Stuck on an issue?

Lightrun Answers was designed to reduce the constant googling that comes with debugging 3rd party libraries. It collects links to all the places you might be looking at while hunting down a tough bug.

And, if you’re still stuck at the end, we’re happy to hop on a call to see how we can help out.
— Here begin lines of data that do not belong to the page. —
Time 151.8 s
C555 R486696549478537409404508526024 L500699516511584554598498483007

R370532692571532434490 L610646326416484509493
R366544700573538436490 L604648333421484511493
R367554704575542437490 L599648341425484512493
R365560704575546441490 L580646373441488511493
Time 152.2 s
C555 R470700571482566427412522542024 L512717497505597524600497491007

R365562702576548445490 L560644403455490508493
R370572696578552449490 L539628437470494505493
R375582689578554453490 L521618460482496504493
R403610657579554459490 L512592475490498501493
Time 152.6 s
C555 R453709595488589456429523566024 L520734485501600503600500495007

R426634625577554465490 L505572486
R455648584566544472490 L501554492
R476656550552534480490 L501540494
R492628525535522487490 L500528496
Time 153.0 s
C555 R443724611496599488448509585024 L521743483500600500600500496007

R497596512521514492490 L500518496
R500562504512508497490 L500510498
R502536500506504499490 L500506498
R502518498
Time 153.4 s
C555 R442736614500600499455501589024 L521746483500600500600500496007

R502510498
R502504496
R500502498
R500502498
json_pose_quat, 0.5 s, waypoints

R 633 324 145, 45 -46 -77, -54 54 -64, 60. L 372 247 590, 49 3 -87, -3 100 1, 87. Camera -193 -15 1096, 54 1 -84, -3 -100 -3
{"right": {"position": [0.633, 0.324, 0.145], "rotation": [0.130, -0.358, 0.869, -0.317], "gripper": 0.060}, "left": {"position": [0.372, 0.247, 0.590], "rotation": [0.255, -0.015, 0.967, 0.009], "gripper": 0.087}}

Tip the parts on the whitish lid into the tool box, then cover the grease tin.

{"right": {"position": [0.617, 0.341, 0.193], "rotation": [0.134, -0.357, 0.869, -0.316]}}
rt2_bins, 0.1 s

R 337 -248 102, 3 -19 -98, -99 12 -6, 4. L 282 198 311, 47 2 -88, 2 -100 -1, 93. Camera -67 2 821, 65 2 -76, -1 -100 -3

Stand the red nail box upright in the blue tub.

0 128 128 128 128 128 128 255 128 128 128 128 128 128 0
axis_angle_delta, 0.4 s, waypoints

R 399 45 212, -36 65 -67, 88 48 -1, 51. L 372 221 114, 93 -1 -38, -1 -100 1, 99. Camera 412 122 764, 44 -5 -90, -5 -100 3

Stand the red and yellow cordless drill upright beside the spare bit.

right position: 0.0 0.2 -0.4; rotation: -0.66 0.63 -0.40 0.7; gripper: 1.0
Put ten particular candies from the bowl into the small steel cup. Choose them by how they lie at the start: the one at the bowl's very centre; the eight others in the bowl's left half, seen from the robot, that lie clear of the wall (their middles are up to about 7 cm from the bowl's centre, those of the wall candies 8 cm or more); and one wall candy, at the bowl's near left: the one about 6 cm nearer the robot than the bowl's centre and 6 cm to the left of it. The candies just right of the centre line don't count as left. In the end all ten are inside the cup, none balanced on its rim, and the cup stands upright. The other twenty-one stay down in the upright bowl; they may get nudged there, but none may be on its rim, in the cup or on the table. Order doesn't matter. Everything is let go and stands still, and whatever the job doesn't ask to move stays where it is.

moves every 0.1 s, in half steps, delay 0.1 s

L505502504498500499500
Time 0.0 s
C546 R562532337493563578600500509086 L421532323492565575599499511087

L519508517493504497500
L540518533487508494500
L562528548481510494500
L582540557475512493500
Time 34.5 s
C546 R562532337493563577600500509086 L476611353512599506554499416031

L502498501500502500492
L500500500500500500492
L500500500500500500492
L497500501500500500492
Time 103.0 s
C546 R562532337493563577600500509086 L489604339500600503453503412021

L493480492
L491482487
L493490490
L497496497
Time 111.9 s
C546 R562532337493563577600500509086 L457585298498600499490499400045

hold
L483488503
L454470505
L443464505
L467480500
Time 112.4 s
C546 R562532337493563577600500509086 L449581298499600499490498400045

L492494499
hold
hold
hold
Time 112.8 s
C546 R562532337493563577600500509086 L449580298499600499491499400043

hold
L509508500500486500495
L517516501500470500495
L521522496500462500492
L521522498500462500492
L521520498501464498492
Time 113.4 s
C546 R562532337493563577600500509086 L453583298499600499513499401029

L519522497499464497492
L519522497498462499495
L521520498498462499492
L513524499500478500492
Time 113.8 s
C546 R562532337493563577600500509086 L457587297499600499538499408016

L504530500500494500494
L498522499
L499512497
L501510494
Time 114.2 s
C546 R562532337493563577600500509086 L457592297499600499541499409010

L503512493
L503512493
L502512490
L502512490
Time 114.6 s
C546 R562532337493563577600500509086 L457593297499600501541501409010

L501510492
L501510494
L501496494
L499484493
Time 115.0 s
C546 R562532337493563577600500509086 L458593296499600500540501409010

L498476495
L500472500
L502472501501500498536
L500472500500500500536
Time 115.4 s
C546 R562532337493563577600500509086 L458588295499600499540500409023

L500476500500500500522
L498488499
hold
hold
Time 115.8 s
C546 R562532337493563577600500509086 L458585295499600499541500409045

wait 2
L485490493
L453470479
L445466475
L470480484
Odd (incorrect) behavior with normalized_mutual_info_score

See original GitHub issue

If the length of a mostly zero input with a single non-zero value is too long, it looks like metrics.normalized_mutual_info_score gives a non-sensical output. For the input below, oddly, reducing the length by 1, reverts back to the expected output.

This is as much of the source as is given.